9. The method of claim 1 further comprising: narrowing the vocabulary of the grammar if the request does not include at least one keyword of the vocabulary.

10. The method of claim 9 further comprising: providing a prompt including one or more keywords of the narrowed vocabulary; and traversing a path in the tree to retrieve content related to a keyword selected from said one or more keywords in the narrowed vocabulary.

11. The method of claim 10 further comprising: expanding the vocabulary of grammar based on the path traversed in the navigation tree.

12. The method of claim 1 wherein the conventional markup language is HyperText Markup Language.

13. A method performed on a computer for browsing content available from a communication network comprising: receiving a document containing content in a conventional markup language format and a style sheet for the document; generating a document tree from the document; generating a style tree from the style sheet, the style tree comprising a plurality of style sheet rules; converting the document tree into a navigation tree using the style sheet rules, navigation tree associated with a vocabulary having one or more keywords, the navigation tree including one or more content nodes and routing nodes defining paths of the navigation tree, each content node including some portion of the content and a keyword associated with the respective portion of the content, each routing node including at least one keyword referencing other nodes in the navigation tree; receiving a request to access the content; and traversing a path in the navigation tree, adding keywords included in any node along the traversed path to the vocabulary in response to the request.

14. The method of claim 13 wherein the request is in the form of speech.

15. The method of claim 13 comprising: generating a first speech recognition result indicating whether the request includes any keyword of the vocabulary; assigning a first confidence score to the first speech recognition result; and rejecting the request, if the first confidence score is below a rejection threshold.

16. The method of claim 11 comprising: accepting the request if the first confidence score is greater than a recognition threshold.

17. The method of claim 16 wherein the first confidence score is between the rejection threshold and the recognition threshold, the method comprising searching the vocabulary to find one or more matches for any keyword including in the request.

18. The method of claim 15 comprising: providing a first group of keywords included in the vocabulary from which to select if the first confidence score is below the rejection threshold; generating a second speech recognition result in response to a selection from the first group; and assigning a second confidence score to the second speech recognition result.

19. The method of claim 15 wherein generating comprises: deriving a first phonetic pronunciation based on the request; deriving a second phonetic pronunciation based on at least one keyword of the vocabulary; and comparing the first phonetic pronunciation with the second phonetic pronunciation.

20. A method of claim 19 further comprising selecting a keyword from the vocabulary based on said comparison.
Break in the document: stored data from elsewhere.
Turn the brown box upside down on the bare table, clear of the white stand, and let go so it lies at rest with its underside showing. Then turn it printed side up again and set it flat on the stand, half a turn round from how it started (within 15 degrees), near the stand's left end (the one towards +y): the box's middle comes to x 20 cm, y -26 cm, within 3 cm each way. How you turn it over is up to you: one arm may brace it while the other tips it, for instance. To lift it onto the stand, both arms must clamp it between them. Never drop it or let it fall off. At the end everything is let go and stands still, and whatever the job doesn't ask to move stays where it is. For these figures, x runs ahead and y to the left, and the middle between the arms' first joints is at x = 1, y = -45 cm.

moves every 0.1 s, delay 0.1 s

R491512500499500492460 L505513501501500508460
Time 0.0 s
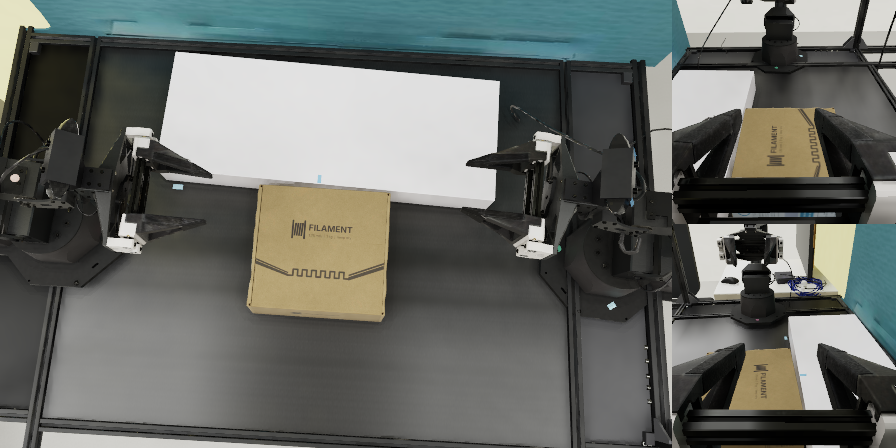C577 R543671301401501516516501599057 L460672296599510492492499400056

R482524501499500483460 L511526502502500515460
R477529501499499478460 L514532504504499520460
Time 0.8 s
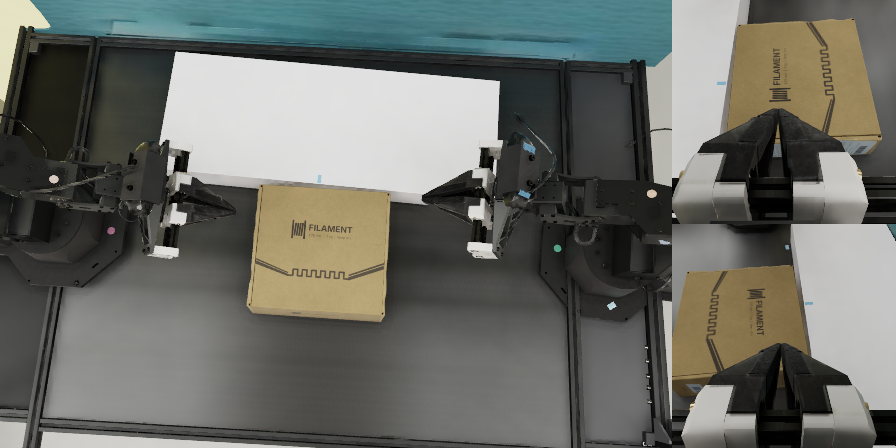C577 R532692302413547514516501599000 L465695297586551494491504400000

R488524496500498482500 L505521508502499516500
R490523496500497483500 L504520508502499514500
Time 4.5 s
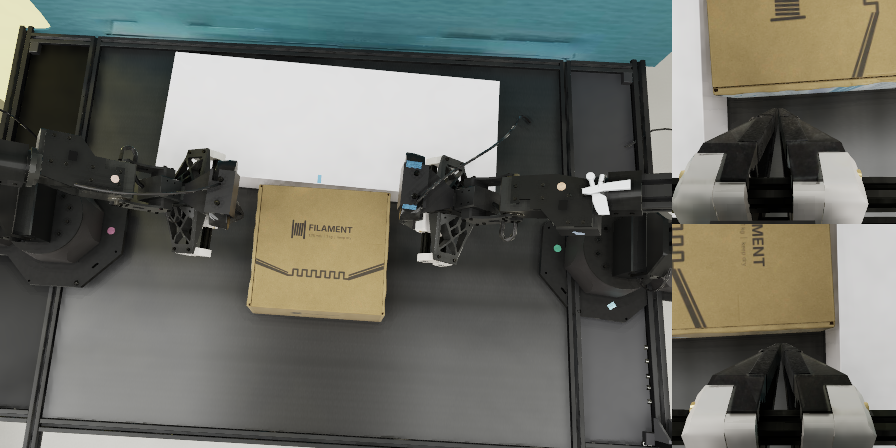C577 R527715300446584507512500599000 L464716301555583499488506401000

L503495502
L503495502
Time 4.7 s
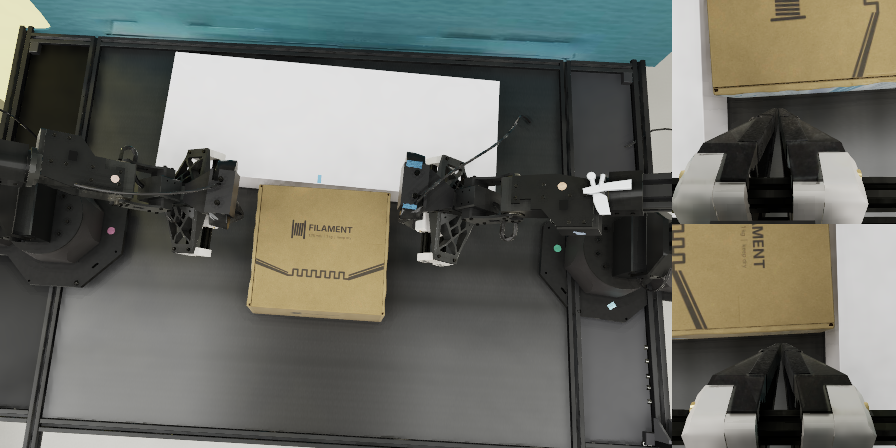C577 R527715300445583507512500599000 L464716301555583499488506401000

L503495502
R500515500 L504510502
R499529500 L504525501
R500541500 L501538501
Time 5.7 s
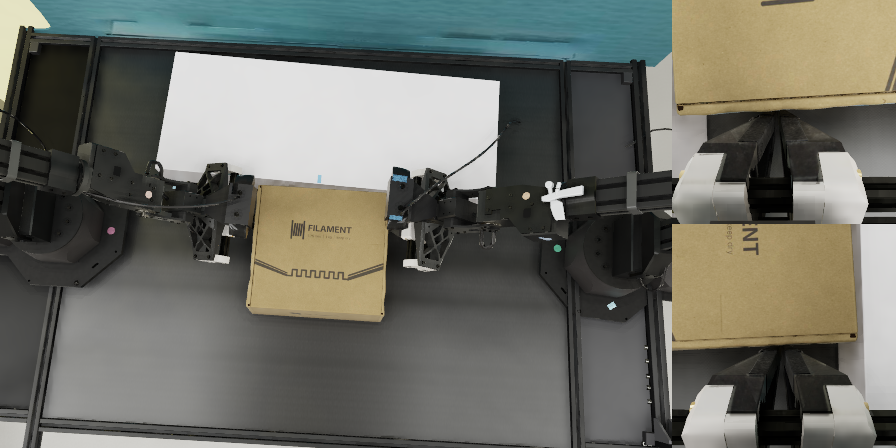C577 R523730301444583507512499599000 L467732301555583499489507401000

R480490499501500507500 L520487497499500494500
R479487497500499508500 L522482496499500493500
21. A method of navigating a navigation tree derived from a document having content in conventional markup language format, the navigation tree having a plurality of nodes, the navigation tree associated with a grammar comprising a vocabulary and corresponding rules, said method comprising: visiting a first node in the navigation tree; moving from the first node to a second node in the navigation tree in response to the user request, the second node having at least one keyword; and expanding the grammar by adding to the vocabulary the keyword of the second node.

22. The method of claim 21, wherein the keyword of the second node identifies content included in the second node.
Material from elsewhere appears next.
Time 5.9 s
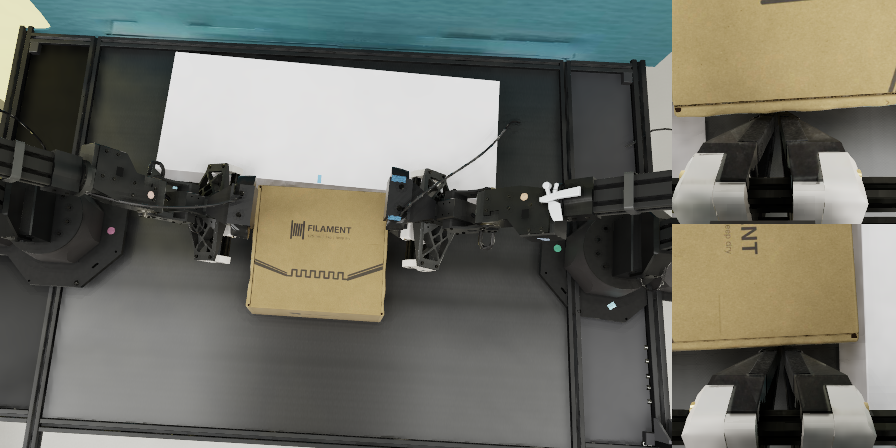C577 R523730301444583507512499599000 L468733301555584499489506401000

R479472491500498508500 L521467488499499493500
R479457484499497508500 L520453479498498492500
23. The method of claim 21 comprising providing an error message, if the user request is not recognized.

24. The method of claim 21, comprising: comparing the request against one or more keywords included in the vocabulary; and recognizing the request if the request is sufficiently similar to one of the keywords.
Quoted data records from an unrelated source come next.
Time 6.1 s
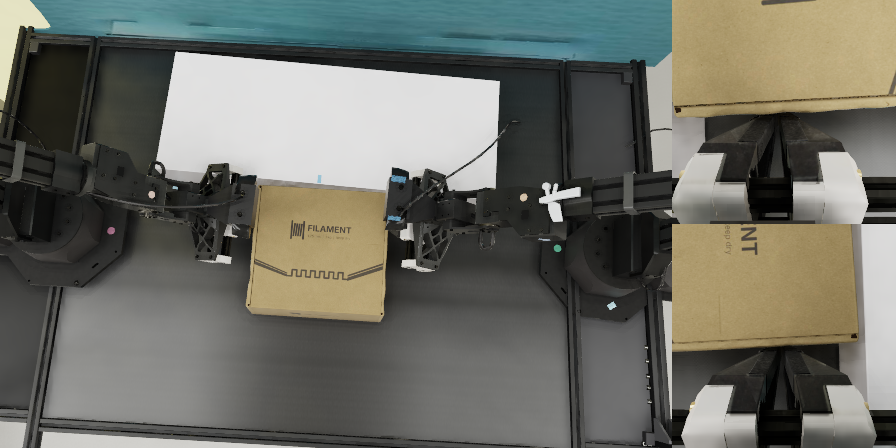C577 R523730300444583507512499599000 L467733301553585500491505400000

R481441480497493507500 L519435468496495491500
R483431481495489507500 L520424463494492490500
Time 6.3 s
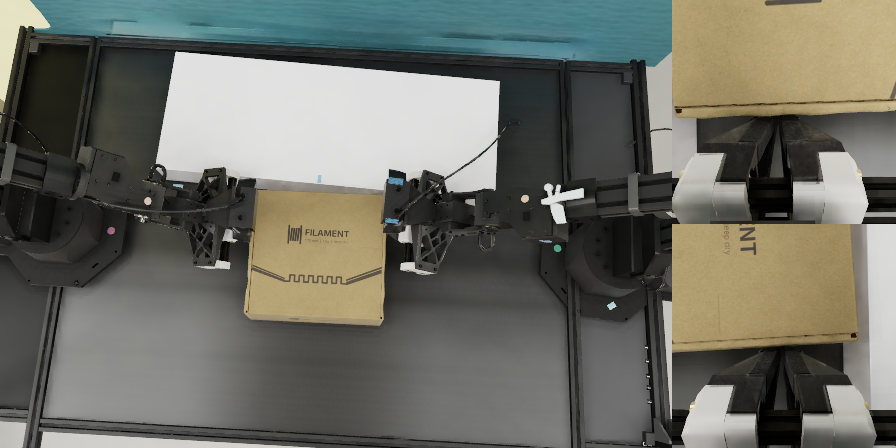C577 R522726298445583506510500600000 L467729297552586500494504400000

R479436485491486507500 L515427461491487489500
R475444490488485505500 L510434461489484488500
25. The method of claim 24, wherein recognizing comprises: selecting a number of keywords from the vocabulary that are similar to the request; for each selected keyword, assigning a value to the selected keyword based on how similar selected keyword is to the request; and recognizing the keyword with the highest value.

26. The method of claim 25, comprising resolving an ambiguity in recognizing the request if the selected keyword with the highest value is below a recognition threshold.

27. The method of claim 26, wherein resolving comprises prompting the user to choose from one of the selected keywords.

28. The method of claim 21, comprising expanding the grammar by adding to the vocabulary any keywords associated with the nodes proximate the first node.

29. The method of claim 21, wherein the grammar is generated after the first node is visited.

30. The method of claim 21, wherein the grammar is generated before the first node is visited.

31. The method of claim 21, comprising building a greeting based on the keyword of the second node.

32. The method of claim 21, further comprising: generating a prompt based on the portion of the content included in the first node; playing the prompt to provide a plurality of options to select from the portion of the content included in the first node.

33. The method of claim 21, wherein the first node is a routing node which refers to other nodes in the navigation tree.

34. The method of claim 33, further comprising: generating a prompt based on the other nodes referred to by the first node; and playing the prompt to provide a plurality of options for moving from the first node to one of the other nodes.

35. The method of claim 21, wherein the first node is a form node associated with one or more editable fields.

36. The method of claim 35, comprising generating a prompt based on the editable fields.

37. The method of claim 36, comprising playing the prompt to provide a plurality of options for selecting from the editable fileds.

38. The method of claim 36, comprising moving through the editable fields in a prearranged order.

39. A method of navigating a navigation tree derived from a document having content in conventional markup language format, the navigation tree having a plurality of nodes, the navigation tree associated with a grammar comprising a vocabulary and corresponding rules, said method comprising: visiting a first node in the navigation tree; moving from the first node to a second node in the navigation tree in response to the user request, the second node having at least one keyword; and expanding the grammar by adding to the vocabulary the keyword of the second node; indicating that the first node is visited by providing a first message; and indicating that no user request has been received by providing a second message.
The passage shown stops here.